The comet’s name is actually German and is pronounced “Vilt 2,” after Swiss astronomer Paul Wild who made his second comet discovery when he found it in 1978.
Related: James Webb Space Telescope catches young planetary system by its dusty ‘cat’s tail’ (photo)
Prior to the return of the Wild 2 sample, scientists had suspected the comet would be composed of primordial material, specifically interstellar dust and particles from the solar nebula that formed our solar system. However, while some interstellar particles were discovered, the majority of particles studied appear to have been processed during different epochs in time as well as in diverse regions of the young solar system. This hints at a fascinating history. The comet could represent a precursor to the chemistry we see in the modern-day solar system.

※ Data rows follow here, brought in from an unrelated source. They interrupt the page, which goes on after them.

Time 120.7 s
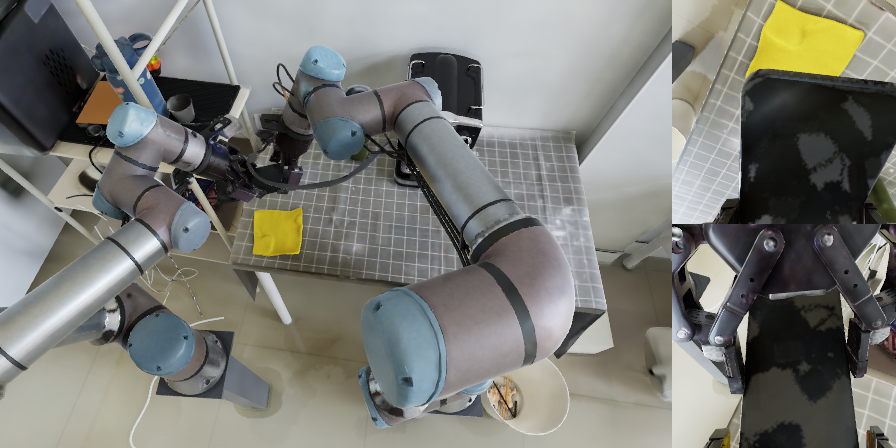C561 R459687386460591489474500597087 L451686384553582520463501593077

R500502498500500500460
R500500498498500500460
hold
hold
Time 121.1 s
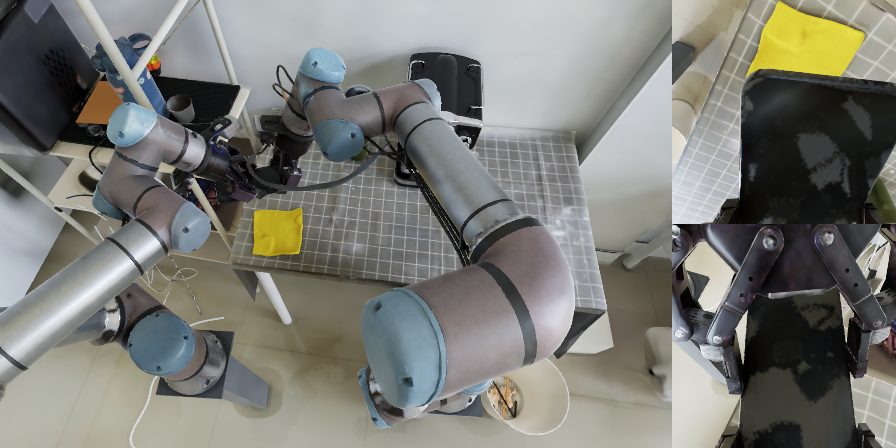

“Comet Wild 2 contains things we’ve never seen in meteorites, like unusual carbon-iron assemblages, and the precursors to igneous spherules that make up the most common type of meteorite,” said Ogliore. “And all of these objects have been exquisitely preserved within Wild 2.”

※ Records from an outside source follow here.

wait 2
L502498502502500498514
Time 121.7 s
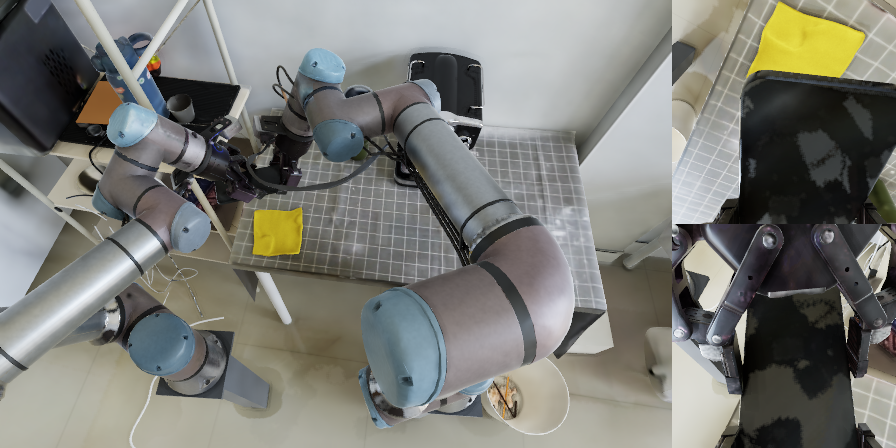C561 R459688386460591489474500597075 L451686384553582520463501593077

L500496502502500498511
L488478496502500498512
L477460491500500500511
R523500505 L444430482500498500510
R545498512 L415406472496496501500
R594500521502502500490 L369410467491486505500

The nucleus of comet 81P/Wild 2, as seen by NASA’s Stardust spacecraft. (Image credit: NASA/JPL-Caltech)
A noticeable absence in the sample concerns dust released from collisions between asteroids, which are believed to have happened frequently in the topsy-turvy environment of the early solar system. During these days, asteroids and protoplanets tumbled chaotically, having not yet settled on their orbits. The lack of this type of dust implies that Wild 2 formed either before or in a different location to such rocky asteroids.
Indeed, Wild 2 probably spent most of its life orbiting beyond Neptune, in the Kuiper Belt and Scattered Disk, or perhaps even in the more distant Oort Cloud. Out there, hundreds of astronomical units (AU) from the sun, the temperature would not get above –223 degrees Celsius (–370 degrees Fahrenheit), so liquid water or heat could not have chemically altered the comet’s composition.
Stardust’s aerogel sample collector, in which it collected thousands of microscopic comet dust grains. (Image credit: NASA–JPL/Caltech)
At some point, Wild 2 was nudged in-system, perhaps perturbed by the gravity of a passing star and ending up on an elongated 43-year-long orbit that ranged from 3.74 billion kilometers (2.3 billion miles.) — for comparison, Neptune is 4.3 billion kilometers (2.67 billion miles) from the sun — and 748 million kilometers (464 million miles) from the sun, getting almost equidistant with Jupiter. Then, in 1974, Wild 2 passed within a million kilometers (621,371 miles) of Jupiter, meaning the giant planet’s gravity altered the comet’s orbit again, shortening it to a 6.2-year-long orbit ranging from 783 million kilometers (487 million miles) from the sun to 238 million kilometers (147 million miles) from the sun, which is just beyond the orbit of Mars.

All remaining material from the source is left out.